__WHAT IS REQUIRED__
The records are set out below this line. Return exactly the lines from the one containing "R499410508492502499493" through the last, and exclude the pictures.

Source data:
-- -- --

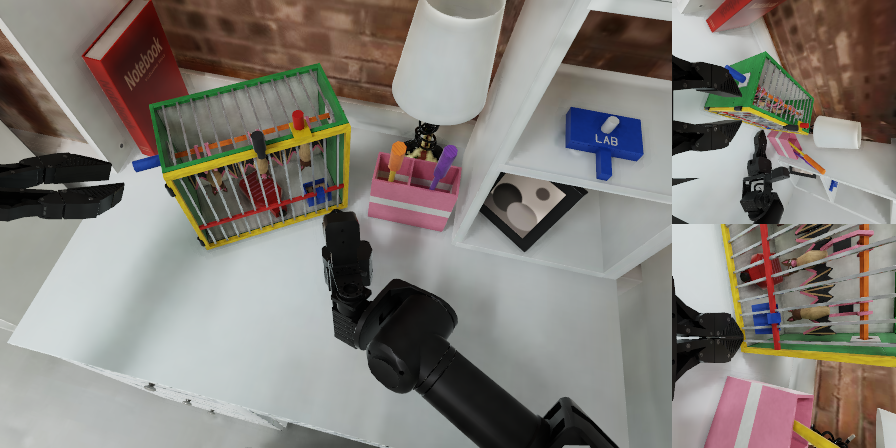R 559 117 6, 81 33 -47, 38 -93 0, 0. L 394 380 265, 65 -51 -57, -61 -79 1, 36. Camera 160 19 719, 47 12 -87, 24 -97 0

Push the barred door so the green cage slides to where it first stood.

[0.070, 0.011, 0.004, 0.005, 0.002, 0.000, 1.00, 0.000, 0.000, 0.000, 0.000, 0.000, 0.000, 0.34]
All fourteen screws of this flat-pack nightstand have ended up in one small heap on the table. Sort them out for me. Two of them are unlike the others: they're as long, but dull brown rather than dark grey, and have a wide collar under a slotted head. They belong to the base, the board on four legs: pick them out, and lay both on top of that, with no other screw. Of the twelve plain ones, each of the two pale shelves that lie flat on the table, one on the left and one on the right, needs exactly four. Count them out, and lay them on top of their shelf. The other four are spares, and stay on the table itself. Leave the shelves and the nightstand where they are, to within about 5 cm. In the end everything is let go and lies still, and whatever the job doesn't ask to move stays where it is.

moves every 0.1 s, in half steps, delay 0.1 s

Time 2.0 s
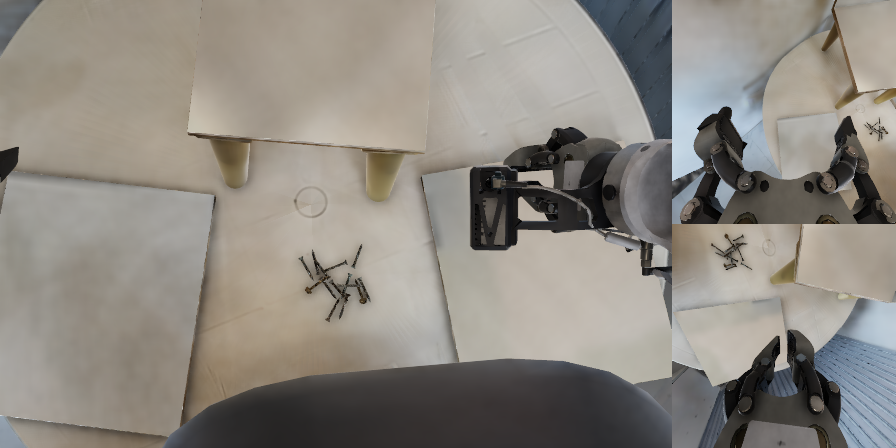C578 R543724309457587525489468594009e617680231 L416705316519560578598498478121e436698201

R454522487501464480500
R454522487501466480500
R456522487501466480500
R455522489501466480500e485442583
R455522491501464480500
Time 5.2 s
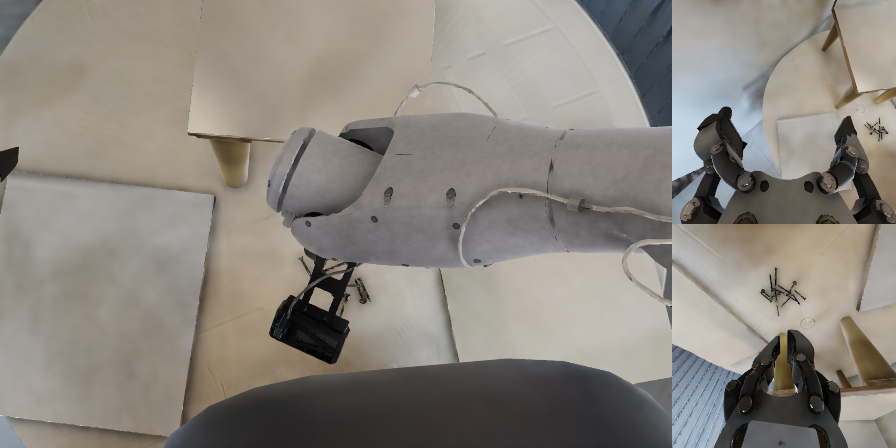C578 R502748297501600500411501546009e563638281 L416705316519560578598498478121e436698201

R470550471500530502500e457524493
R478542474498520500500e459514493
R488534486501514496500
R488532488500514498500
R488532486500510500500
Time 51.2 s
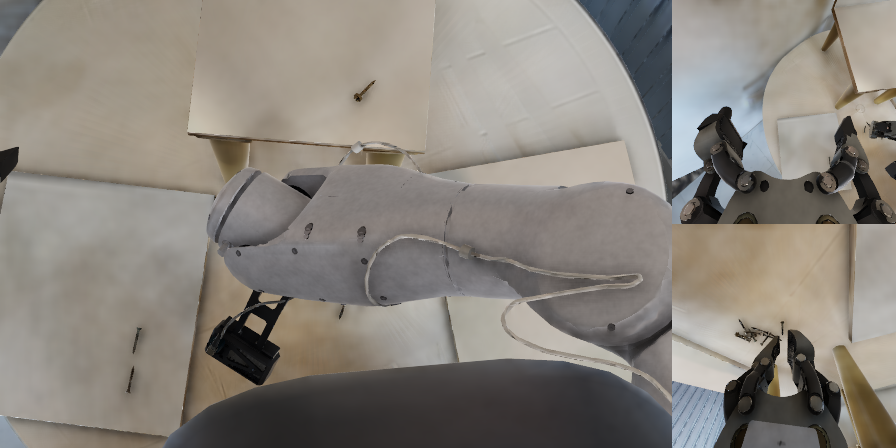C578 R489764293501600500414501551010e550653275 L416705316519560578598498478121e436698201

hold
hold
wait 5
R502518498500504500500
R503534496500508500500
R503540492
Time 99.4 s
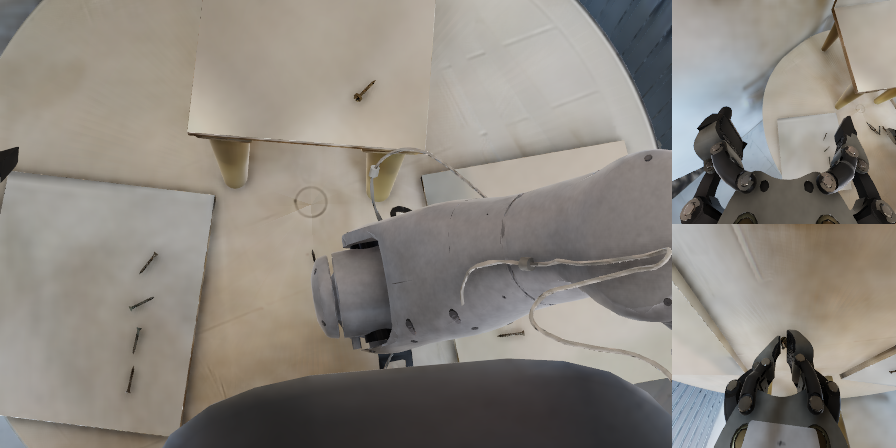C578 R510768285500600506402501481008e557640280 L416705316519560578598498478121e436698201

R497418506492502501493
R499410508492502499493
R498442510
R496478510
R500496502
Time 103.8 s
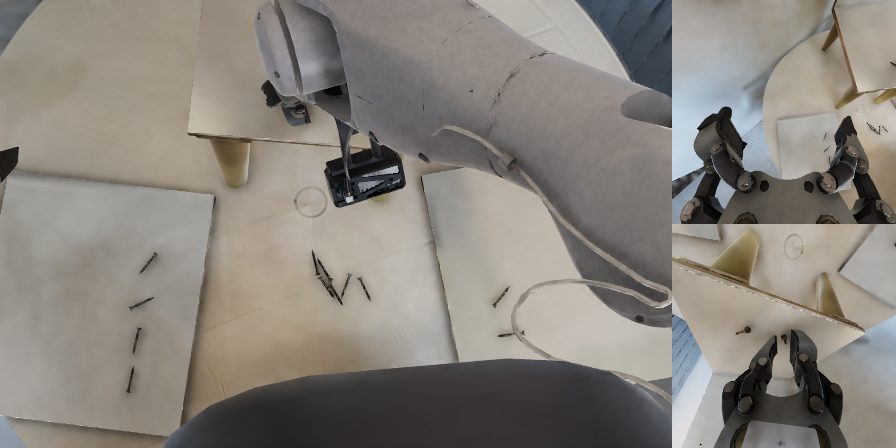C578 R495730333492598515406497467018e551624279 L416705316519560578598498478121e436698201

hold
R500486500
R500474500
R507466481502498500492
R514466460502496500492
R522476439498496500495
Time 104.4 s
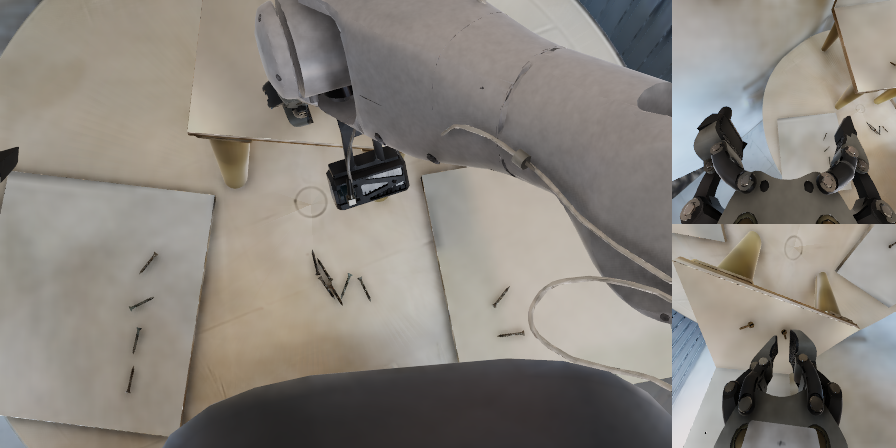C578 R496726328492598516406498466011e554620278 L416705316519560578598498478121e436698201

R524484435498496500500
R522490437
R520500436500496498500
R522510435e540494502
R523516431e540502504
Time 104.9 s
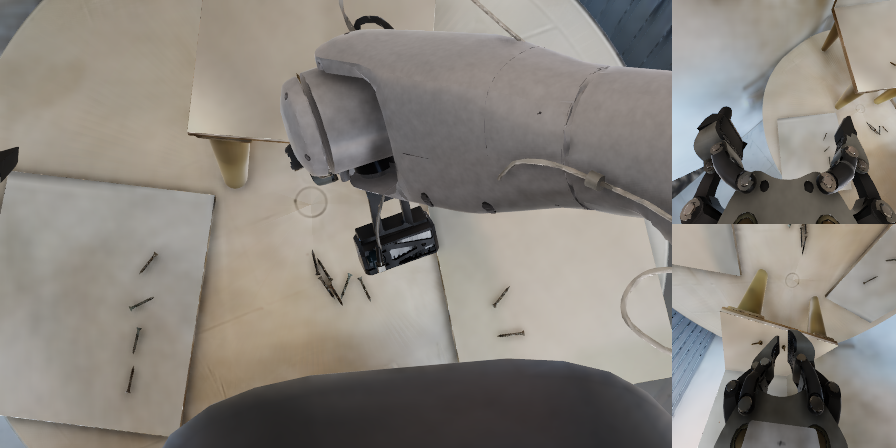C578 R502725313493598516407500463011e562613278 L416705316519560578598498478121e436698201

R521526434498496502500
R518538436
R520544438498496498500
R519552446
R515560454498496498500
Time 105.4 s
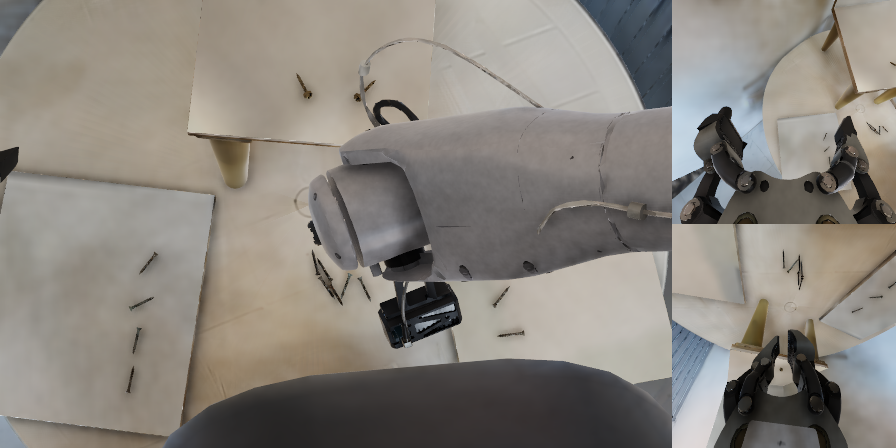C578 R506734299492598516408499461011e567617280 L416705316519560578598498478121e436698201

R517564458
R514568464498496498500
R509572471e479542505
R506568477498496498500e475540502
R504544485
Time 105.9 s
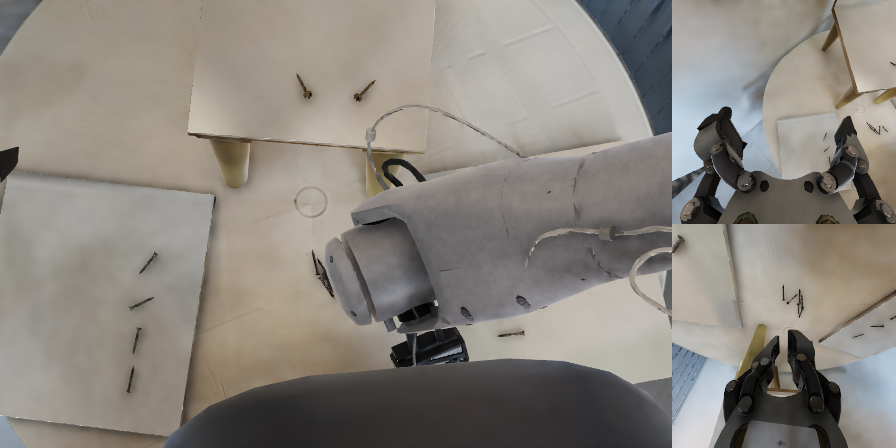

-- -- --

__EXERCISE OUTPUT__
R499410508492502499493
R498442510
R496478510
R500496502
Time 103.8 s
C578 R495730333492598515406497467018e551624279 L416705316519560578598498478121e436698201

hold
R500486500
R500474500
R507466481502498500492
R514466460502496500492
R522476439498496500495
Time 104.4 s
C578 R496726328492598516406498466011e554620278 L416705316519560578598498478121e436698201

R524484435498496500500
R522490437
R520500436500496498500
R522510435e540494502
R523516431e540502504
Time 104.9 s
C578 R502725313493598516407500463011e562613278 L416705316519560578598498478121e436698201

R521526434498496502500
R518538436
R520544438498496498500
R519552446
R515560454498496498500
Time 105.4 s
C578 R506734299492598516408499461011e567617280 L416705316519560578598498478121e436698201

R517564458
R514568464498496498500
R509572471e479542505
R506568477498496498500e475540502
R504544485
Time 105.9 s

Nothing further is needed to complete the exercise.